Vergi affı; gecikme zamları ve cezaların tahsilinden vazgeçmek olsa bile dürüst yükümlüler ile diğerleri arasında eşitliğin bozulmasına neden olup, vergi adaletinde olumsuz etki yaratacaktır. Bu durumda af, ödemekle yükümlü oldukları vergiyi zamanında ödemeyerek, faizsiz nakit kullanma olanağına kavuşanları ödüllendiriyor.
Sonuç olarak af, suçlunun ödüllendirilmesi ve suçsuzun cezalandırılması anlamına gelecektir. Ayrıca af vergilemede eşitlik ve adalet ilkelerini de bozarak haksız rekabete yol açıyor.

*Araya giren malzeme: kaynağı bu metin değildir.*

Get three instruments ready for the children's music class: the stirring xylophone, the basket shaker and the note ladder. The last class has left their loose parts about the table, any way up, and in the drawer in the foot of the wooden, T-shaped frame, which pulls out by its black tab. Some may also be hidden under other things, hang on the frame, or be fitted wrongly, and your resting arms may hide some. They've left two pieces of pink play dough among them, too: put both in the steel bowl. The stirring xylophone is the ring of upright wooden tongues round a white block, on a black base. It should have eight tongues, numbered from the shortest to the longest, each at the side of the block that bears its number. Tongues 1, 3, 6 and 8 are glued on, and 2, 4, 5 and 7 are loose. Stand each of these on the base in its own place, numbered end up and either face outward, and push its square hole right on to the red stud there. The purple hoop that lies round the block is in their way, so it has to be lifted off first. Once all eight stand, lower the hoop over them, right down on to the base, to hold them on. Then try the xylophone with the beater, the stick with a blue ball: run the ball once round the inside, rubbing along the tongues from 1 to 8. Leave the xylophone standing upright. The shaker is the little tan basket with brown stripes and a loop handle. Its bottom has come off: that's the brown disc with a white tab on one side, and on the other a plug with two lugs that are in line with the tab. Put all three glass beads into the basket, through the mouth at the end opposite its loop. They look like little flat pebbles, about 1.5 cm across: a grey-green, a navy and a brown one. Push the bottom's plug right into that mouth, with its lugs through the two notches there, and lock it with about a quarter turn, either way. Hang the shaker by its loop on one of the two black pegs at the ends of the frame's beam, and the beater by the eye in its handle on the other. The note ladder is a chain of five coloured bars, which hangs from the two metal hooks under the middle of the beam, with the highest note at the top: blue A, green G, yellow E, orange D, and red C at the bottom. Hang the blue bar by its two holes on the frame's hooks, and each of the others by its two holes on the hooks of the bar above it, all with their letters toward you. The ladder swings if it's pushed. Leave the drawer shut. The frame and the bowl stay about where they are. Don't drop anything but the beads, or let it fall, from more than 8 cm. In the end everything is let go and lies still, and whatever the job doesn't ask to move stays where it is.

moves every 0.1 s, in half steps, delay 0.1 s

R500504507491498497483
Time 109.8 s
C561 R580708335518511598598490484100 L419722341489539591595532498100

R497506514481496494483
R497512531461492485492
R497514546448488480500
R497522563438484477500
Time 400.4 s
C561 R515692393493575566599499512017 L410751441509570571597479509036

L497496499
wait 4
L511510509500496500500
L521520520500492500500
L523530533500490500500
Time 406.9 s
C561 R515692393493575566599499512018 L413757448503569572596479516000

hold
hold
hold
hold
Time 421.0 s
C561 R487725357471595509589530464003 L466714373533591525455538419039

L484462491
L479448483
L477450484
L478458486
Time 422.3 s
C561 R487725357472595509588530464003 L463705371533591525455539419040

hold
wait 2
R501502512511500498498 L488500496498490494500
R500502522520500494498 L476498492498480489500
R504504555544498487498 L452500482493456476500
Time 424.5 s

Vergi afları elbette vergi uyumu üzerinde tek belirleyici faktör değildir, örneğin toplumda uzun yıllar boyunca kendiliğinden oluşan vergi bilinci ve vergi kültürü, vergi denetimlerinin sıklığı ve uygulanan cezaların takip ve tahsili, vergi yükü ile orantısal vergi oranları, adalet anlayışı, ödenen vergiler neticesinde kamu harcamalarının kullanım yeri, vergi ahlakı, kurumsal kalite ve siyasi otoritenin tutumu da vergi uyumu üzerinde belirleyici etkiye sahiptir.
Vergi aflarını uygulamaya koyan ülkelerdeki gelişmişlik düzeylerine bakıldığında, birbirinden oldukça farklı gelişmişlik düzeylerindeki ülkelerde farklı amaçlarla vergi aflarının dönemsel olarak uygulandığını görüyoruz. Türkiye gibi gelişmekte olan ülkelerde vergi afları çoğunlukla kamu maliyesinde meydana gelen açığın finansmanına katkı sağlamak maksadıyla yürürlüğe konup, genellikle birkaç yıl sonra yeni bir vergi affı ile devamlı hale gelen bir çeşit “maliye politikası” haline geliyor. Vergi afları, vergisini doğru beyan ederek zamanında ödeyen vergi ahlakı yüksek mükelleflerin vergi ödeme motivasyonlarını olumsuz etkileyerek uzun dönemli vergi ahlakı üzerinde negatif bir etki oluşturuyor.
Bununla birlikte, belirli dönemlerde ardı ardına çıkarılan vergi afları süreklilik arz ettikleri sürece önceden tahmin edilebilir bir hal almalarından dolayı vergi mükelleflerinin vergi kanunlarının işaret ettiği kurallar çerçevesindeki uyumları olumsuz etkileniyor. Tüm vergi mükelleflerinin katılımının olduğu bir vergi sisteminde vergi yükü dağılımı da optimal seviyede olacaktır. Süreklilik arz eden vergi afları ile mükelleflerin bir bölümünün kayıt dışında kalmayı tercih edeceklerini düşünürsek vergi yükünün de bu durumdan olumuz etkilenmesi kaçınılmaz olacaktır.
Uzun vadede temennimiz, vergi otoritesinin vergi tahsil kabiliyetini artıracak düzeyde, genişletilmiş bir vergi tabanından türemiş ve toplumsal mutabakatı üst düzeyde kapsamlı bir vergi politikasının siyasi otoritelerin kısa dönemli stratejilerinden bağımsız bir şekilde yürütülmesi adına tedbirlerin alınması olacaktır.